Ask your potential managers something like, “In my first 30 days in this job, what are the most important things for me to accomplish?” If they have different priorities, kindly point that out and ask how the conflicts will be resolved.
Of course they won’t always agree 100%, but if they have similar goals or are willing to work with each other amicably to resolve potential clashes, you should be able to manage your relationship with them.
Adapted from “Are You Considering a Job with Two Managers?” by Priscilla Claman.
When our brains concentrate intensely on one task, we miss what is happening around us. This means that when your team diligently focuses on a task, they’re likely missing something.
Here are two ways to identify those blind spots:
Assign the task of speaking up.
Every time your team meets, include an agenda item that reads: “What are we missing?” Rotate responsibility for answering that question so everyone eventually contributes.
Get an outsider’s perspective.
Bring people in from other parts of the organization to analyze your project. They might not know about the progress, methods, or solutions being worked on already, but they may see something your team doesn’t.
Adapted from “Why You May Be Blind to a Good Idea (and What to Do About It)” by Cathy N. Davidson.
If you’ve been charged with developing the case for a new project at your company, imagine you’re telling a story. The narrative starts, as all good ones do, with a problem. This is the business need you’re trying to solve. Then, identify the characters: the stakeholders who have the authority to approve or reject your business case; the beneficiaries who stand to gain from your proposal; and the subject-matter experts who will clarify how to solve the problem. Next you’ll consider alternatives for meeting the business need—different ways your story might play out.

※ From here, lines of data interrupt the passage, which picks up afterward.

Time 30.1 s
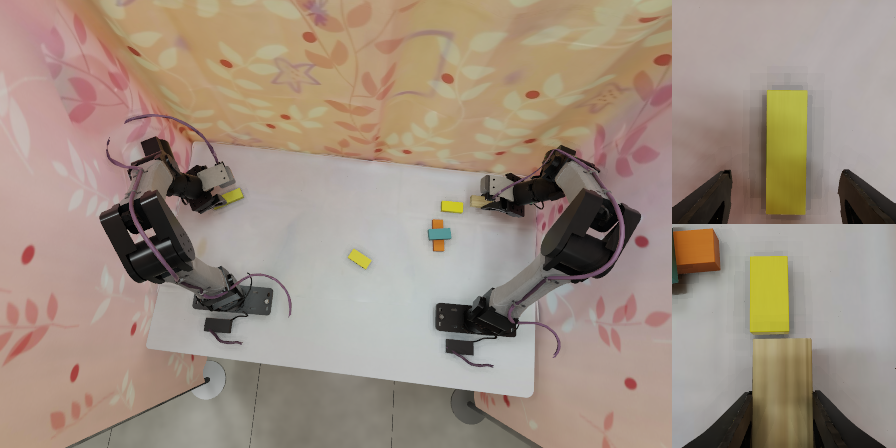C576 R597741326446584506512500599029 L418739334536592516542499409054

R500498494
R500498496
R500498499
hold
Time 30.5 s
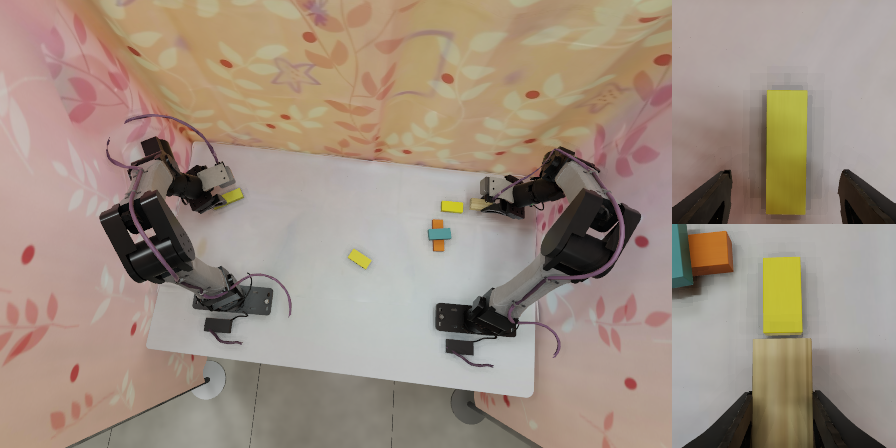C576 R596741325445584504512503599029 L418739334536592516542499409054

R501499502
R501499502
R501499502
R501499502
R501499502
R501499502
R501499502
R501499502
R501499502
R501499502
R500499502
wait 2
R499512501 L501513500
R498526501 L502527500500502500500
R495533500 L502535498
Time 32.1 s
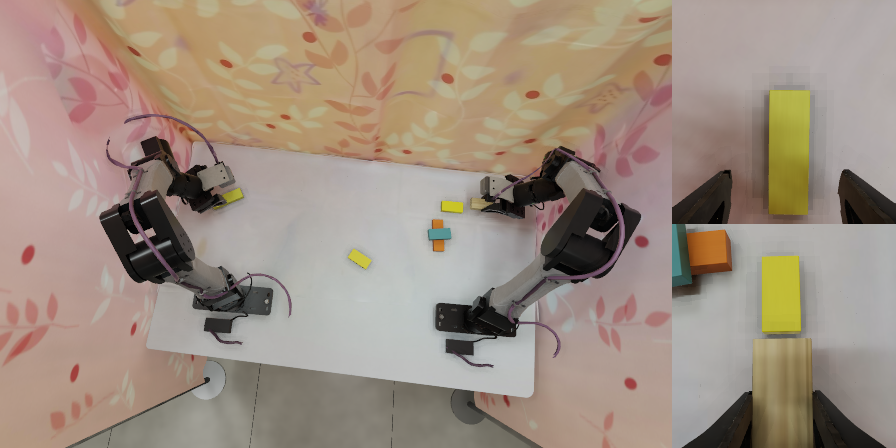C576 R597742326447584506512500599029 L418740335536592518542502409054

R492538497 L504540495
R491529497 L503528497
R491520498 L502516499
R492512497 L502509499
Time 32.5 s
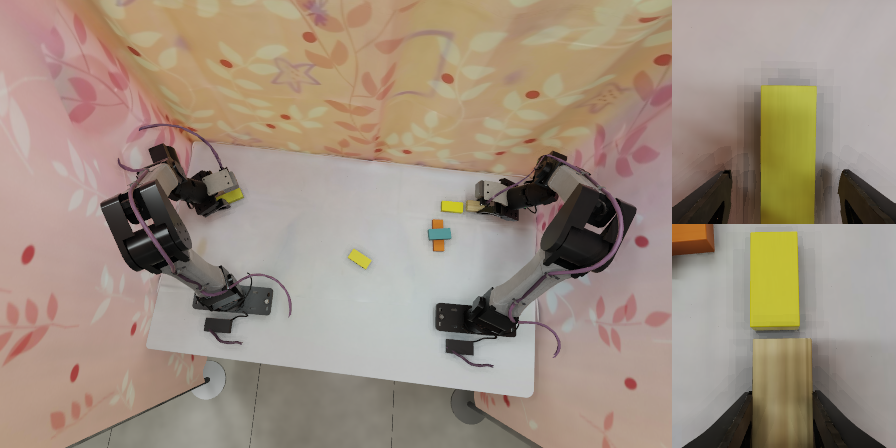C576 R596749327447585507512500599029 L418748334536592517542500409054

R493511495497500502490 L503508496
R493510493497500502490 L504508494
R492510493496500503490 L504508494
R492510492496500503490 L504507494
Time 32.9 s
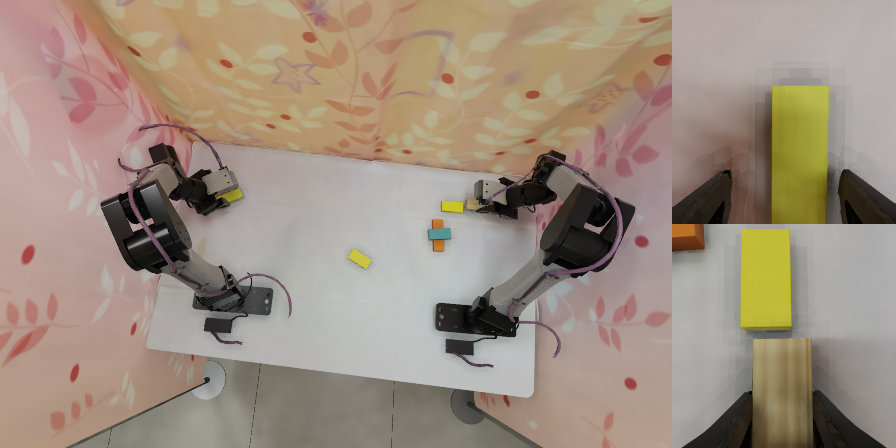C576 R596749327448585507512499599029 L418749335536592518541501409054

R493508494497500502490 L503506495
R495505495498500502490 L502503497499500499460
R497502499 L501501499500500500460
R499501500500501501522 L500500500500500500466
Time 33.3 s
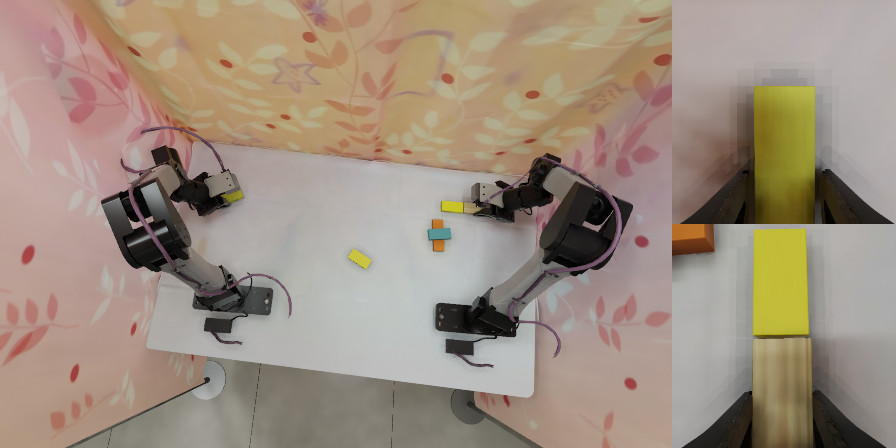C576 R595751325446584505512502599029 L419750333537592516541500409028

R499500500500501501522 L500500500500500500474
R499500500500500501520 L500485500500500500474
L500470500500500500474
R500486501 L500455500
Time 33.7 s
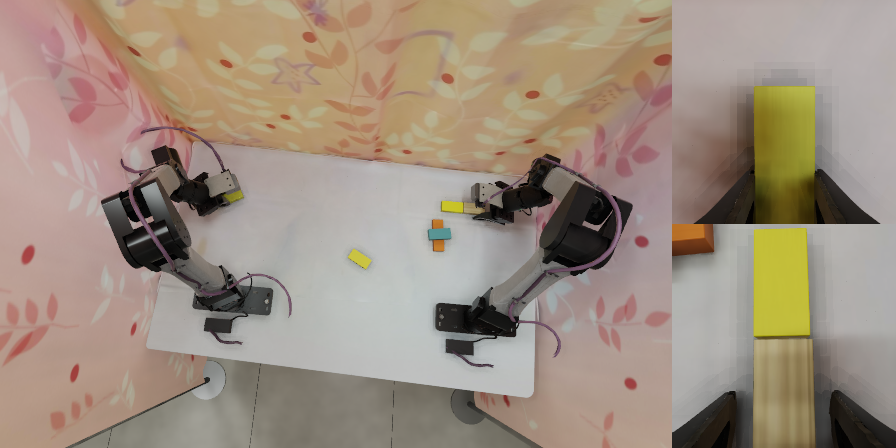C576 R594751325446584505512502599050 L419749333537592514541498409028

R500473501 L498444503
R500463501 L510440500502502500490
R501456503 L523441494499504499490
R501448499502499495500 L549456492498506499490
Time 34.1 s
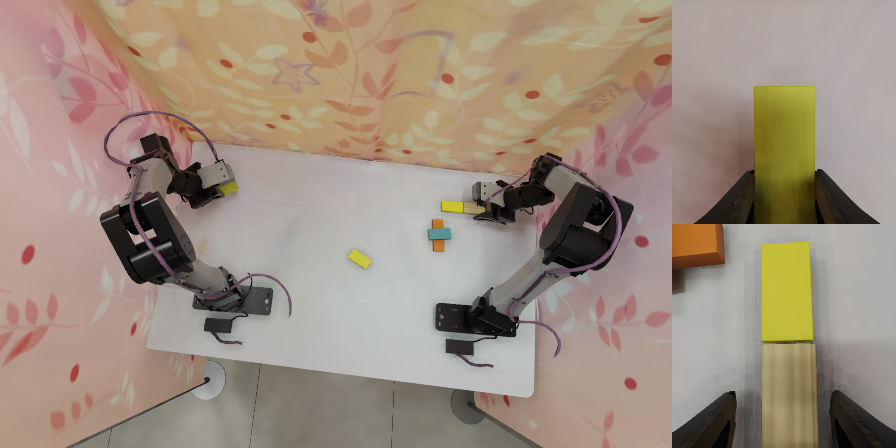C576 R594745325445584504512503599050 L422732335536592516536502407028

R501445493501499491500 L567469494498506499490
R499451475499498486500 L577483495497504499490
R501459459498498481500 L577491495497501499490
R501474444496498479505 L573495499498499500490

After making the best choice, you’ll create a very high-level project plan. This is the plot. Then estimate the costs and benefits to determine the return on investment (ROI), which is the satisfying end.
Remember this isn’t a mystery novel—your story needs to be clear and easy to understand.

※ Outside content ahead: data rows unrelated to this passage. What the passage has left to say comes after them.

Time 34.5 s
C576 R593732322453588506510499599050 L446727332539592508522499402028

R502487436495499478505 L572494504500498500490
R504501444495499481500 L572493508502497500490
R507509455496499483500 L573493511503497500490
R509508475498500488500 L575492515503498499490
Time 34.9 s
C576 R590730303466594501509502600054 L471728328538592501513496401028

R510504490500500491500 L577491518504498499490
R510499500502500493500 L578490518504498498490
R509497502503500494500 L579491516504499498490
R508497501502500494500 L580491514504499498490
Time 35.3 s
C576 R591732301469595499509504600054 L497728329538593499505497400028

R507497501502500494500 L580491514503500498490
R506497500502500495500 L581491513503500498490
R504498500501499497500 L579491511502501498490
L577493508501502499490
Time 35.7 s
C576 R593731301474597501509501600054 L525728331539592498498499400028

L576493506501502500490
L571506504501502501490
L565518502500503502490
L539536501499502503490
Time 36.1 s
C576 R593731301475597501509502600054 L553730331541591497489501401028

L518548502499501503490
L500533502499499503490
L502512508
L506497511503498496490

Adapted from the HBR Guide to Building Your Business Case.
To surface groundbreaking ideas, you need to challenge the long-held beliefs the people at your company hold about doing business.

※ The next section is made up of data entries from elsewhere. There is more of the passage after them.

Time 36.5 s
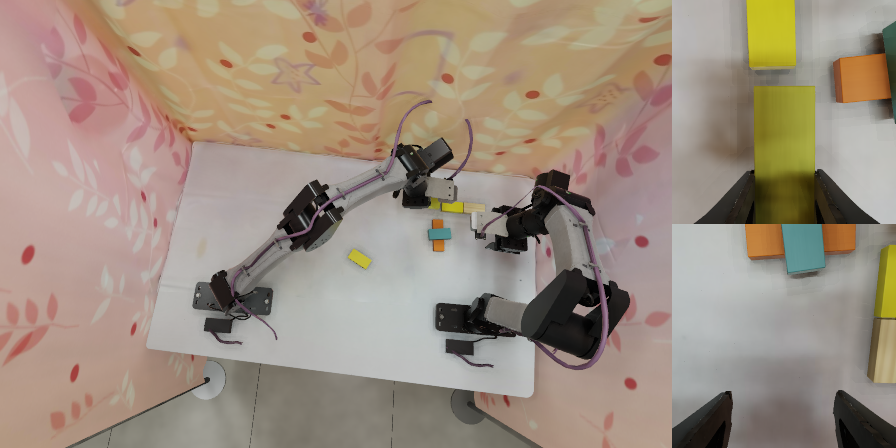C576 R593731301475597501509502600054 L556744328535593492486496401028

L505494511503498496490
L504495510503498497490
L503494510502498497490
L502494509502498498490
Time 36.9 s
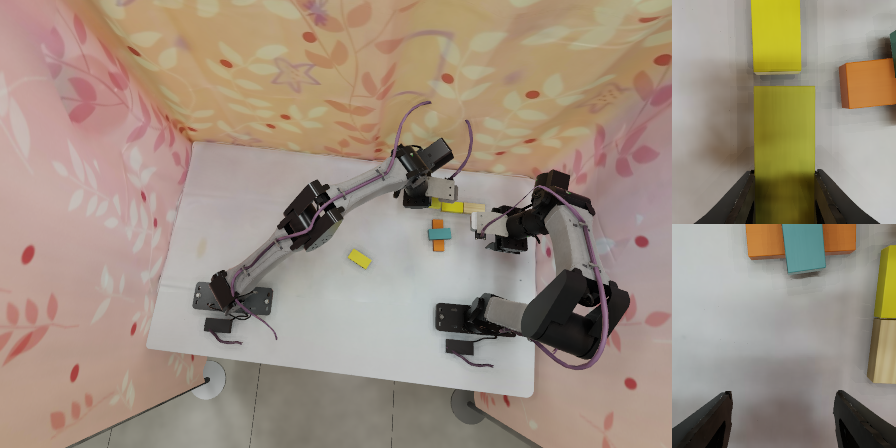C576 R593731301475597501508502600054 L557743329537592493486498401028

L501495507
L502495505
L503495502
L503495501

Here’s how to kill the status quo:
Impose artificial limitations.
It may seem counterintuitive, but this can spark creativity. By enforcing mock constraints – for example, focusing exclusively on existing customers – you are forced to dig deeper to uncover more inventive solutions.
Compare your organization to others.
See how your company’s best practices stack up against others, especially those outside your industry. This is not about emulating others; it’s about stimulating new ideas that might not come to light otherwise.
Look for unorthodox opportunities.
Don’t confine your creative thinking to products or services. Instead, consider every touch point between you and your customers to improve how they interact with your organization.
Adapted from dapted from “Free Yourself from Conventional Thinking,” by Brian Klapper.
There are countless distractions, threats, and roadblocks to getting work done. Good bosses take pride in shielding their people from these annoyances.
Here are three ways you can help your employees focus on what matters:
Show up on time.
One of the biggest detractors from work is wasted time. This might be time your people spend waiting for you to show up to meetings or to give needed direction. Being important doesn’t give you permission to impede productivity.
Stop the intrusions.
Set aside time when your employees can think and work, and not be expected to respond right away to voicemail and email. Let them have good fights.
Don’t avoid conflict.
Make your people feel safe enough to speak their minds, even to you, so they have productive and creative disagreements.
Adapted from The Boss as Human Shield” by Robert I. Sutton.